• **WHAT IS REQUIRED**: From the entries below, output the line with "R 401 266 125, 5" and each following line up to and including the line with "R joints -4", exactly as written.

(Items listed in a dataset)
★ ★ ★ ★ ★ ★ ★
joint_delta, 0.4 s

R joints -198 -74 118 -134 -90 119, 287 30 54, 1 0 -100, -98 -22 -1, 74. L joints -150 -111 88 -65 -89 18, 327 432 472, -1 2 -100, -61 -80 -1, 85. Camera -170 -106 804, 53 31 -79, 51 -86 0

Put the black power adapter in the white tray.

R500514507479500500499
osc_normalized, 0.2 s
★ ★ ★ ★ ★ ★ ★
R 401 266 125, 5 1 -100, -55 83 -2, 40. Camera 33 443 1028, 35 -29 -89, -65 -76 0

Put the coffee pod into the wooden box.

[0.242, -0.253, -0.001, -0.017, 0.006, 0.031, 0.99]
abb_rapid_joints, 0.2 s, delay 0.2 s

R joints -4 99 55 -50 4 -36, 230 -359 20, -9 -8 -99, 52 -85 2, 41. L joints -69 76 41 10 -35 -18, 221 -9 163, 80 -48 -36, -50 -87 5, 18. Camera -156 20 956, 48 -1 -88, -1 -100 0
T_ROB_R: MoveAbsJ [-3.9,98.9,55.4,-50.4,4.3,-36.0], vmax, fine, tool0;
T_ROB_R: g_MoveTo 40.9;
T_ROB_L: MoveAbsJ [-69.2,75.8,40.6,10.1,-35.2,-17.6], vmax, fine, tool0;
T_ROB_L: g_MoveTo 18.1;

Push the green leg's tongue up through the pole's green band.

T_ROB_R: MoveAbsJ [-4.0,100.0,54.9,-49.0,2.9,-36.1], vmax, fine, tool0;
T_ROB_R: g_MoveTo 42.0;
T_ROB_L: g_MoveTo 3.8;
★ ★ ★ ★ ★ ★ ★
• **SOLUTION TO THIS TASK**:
R 401 266 125, 5 1 -100, -55 83 -2, 40. Camera 33 443 1028, 35 -29 -89, -65 -76 0

Put the coffee pod into the wooden box.

[0.242, -0.253, -0.001, -0.017, 0.006, 0.031, 0.99]
abb_rapid_joints, 0.2 s, delay 0.2 s

R joints -4 99 55 -50 4 -36, 230 -359 20, -9 -8 -99, 52 -85 2, 41. L joints -69 76 41 10 -35 -18, 221 -9 163, 80 -48 -36, -50 -87 5, 18. Camera -156 20 956, 48 -1 -88, -1 -100 0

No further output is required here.